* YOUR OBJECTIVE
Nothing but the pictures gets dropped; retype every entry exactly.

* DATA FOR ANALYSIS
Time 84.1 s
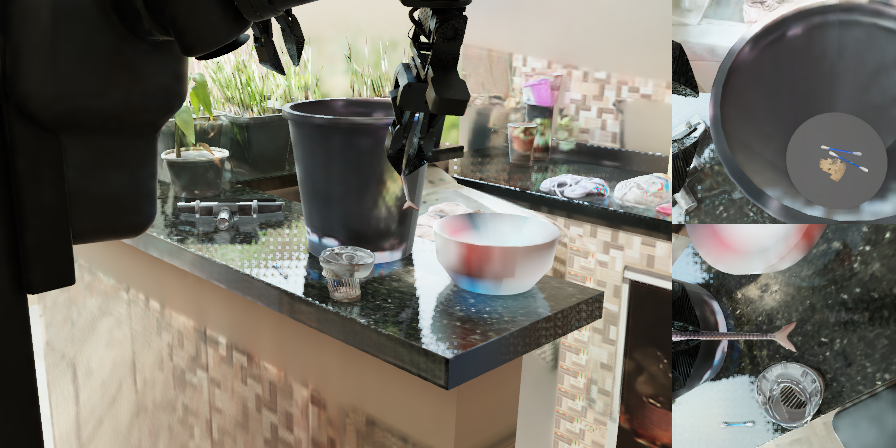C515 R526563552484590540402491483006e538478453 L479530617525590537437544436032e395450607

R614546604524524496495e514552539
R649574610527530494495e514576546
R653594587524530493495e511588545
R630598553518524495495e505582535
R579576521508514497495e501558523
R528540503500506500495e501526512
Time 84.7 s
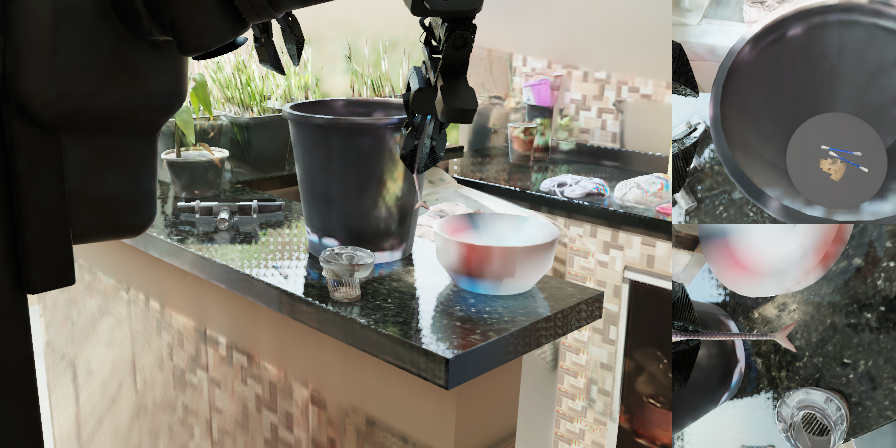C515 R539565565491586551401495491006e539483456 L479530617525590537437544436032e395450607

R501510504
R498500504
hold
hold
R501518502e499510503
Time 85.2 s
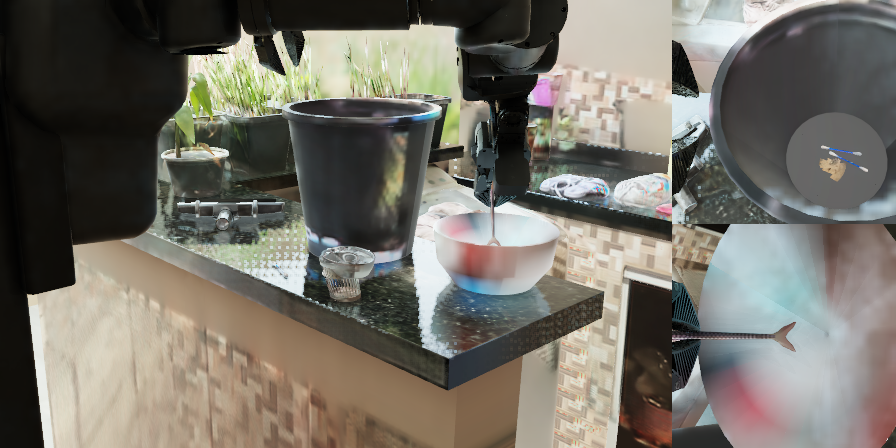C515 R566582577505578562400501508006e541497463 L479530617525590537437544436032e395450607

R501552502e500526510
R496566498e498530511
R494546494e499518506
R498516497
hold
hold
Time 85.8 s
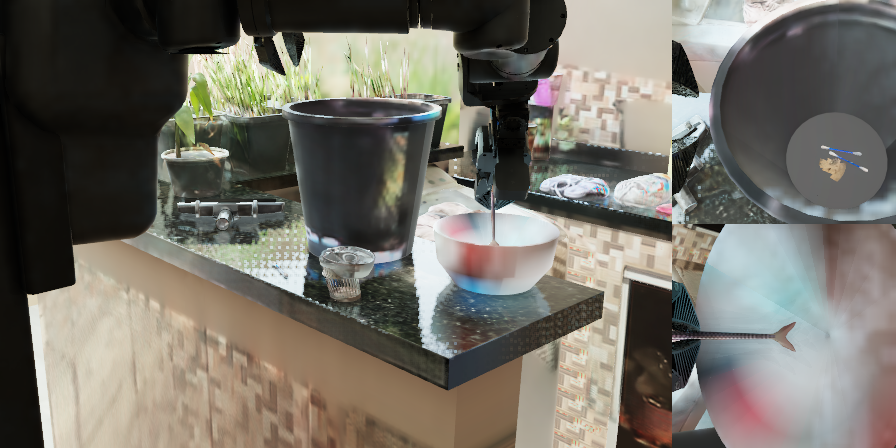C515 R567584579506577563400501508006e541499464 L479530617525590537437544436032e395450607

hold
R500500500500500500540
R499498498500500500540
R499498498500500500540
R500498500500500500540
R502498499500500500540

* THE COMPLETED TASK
Time 84.1 s
C515 R526563552484590540402491483006e538478453 L479530617525590537437544436032e395450607

R614546604524524496495e514552539
R649574610527530494495e514576546
R653594587524530493495e511588545
R630598553518524495495e505582535
R579576521508514497495e501558523
R528540503500506500495e501526512
Time 84.7 s
C515 R539565565491586551401495491006e539483456 L479530617525590537437544436032e395450607

R501510504
R498500504
hold
hold
R501518502e499510503
Time 85.2 s
C515 R566582577505578562400501508006e541497463 L479530617525590537437544436032e395450607

R501552502e500526510
R496566498e498530511
R494546494e499518506
R498516497
hold
hold
Time 85.8 s
C515 R567584579506577563400501508006e541499464 L479530617525590537437544436032e395450607

hold
R500500500500500500540
R499498498500500500540
R499498498500500500540
R500498500500500500540
R502498499500500500540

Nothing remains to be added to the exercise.